Не сто, конечно, но свой маленький келишек старик наполнил. Взгляд сына встретил без улыбки и ответил негромко:

— Ты чужую кровь проливал, что ж ты фордыбачишь? А кто свою пролил, тот не вернулся.

Чокаться ни с кем не стал, а просто кивнул, как бы всем сразу, и выпил. Лица застыли на мгновение, словно показав, какой могла бы получиться фотография. Мотя втянул голову в плечи и смотрит на руку брата, сжимающую стакан, не рюмку; Пава разглаживает невесть откуда взявшуюся складку на скатерти; на лице Феденьки недоумение, в руке рюмка кагору (водка не полезна для сердца), а Тоня возмущенно что-то шепчет ему краем губ; Ира стиснула в руке платок и так замерла; дети смотрят во все глаза на звякающие дядькины медали; Надя, все еще жуя, с любопытством ерзает блестящими глазами, чтоб ничего не упустить, мамынька… Мамынька так яростно выпрямилась на стуле, что вся композиция распалась, и фотографии, если бы кто и вознамерился ее снять, не получилось.

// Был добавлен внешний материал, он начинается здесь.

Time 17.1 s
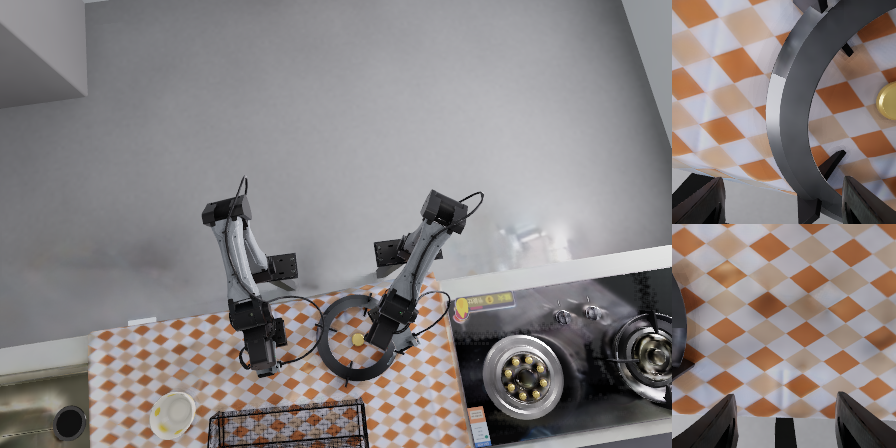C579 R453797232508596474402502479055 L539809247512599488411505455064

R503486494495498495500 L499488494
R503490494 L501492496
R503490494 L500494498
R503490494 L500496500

— Совсем окозеливши?! — яростно и отчетливо выкрикнула она. Бровям ее просто некуда было больше подыматься, но паузу держать мамынька умела. Потом, среди ошеломленной тишины, добавила так же властно, но уже на октаву ниже: — Язык, что помело. Хватит выкамаривать.

Повернула гневное лицо, кивнула Моте: Симочке, мол, больше не наливать, что и было понято однозначно.

Фронтовик все стоял. Потом хрястнул пустым стаканом по столу. Освободившейся рукой рванул у ворота рубашку. Пуговица катапультировала и завязла непрошеной инкрустацией в рыбном заливном. Громко закричал, выгибаясь, младенец на руках у Ванды-Вальки, и еще громче, давясь пьяными слезами, опять кричал Симочка о пролитой крови, да я в танке горел и вовсе уж непотребное. Миротворца Феденьку двинул локтем и назвал тыловой крысой, чего тот вовсе не понял, поэтому не обиделся.

— Упился, упился в шток, — безнадежно качала головой молодая мать, тыча тяжелую, как резиновая грелка, сиреневую грудь в растянутый криком рот ребенка.

Непринужденность, с которой она кормила на виду у всех, сковала гостей и хозяев такой неловкостью, что они старались не смотреть друг на друга. В этом доме видели много младенцев, но ни одной женщине не пришло бы в голову вот так, на виду у всех, обнажать грудь, хотя бы и кормящую. Симочка был, конечно, изрядно пьян, но все же не «в шток». От его внимания не ушло внезапное короткое молчание и недоуменные переглядывания. Он обернулся — и на мадонну обрушилась затрещина, которая сделала бы честь как танковому батальону, так и пехоте.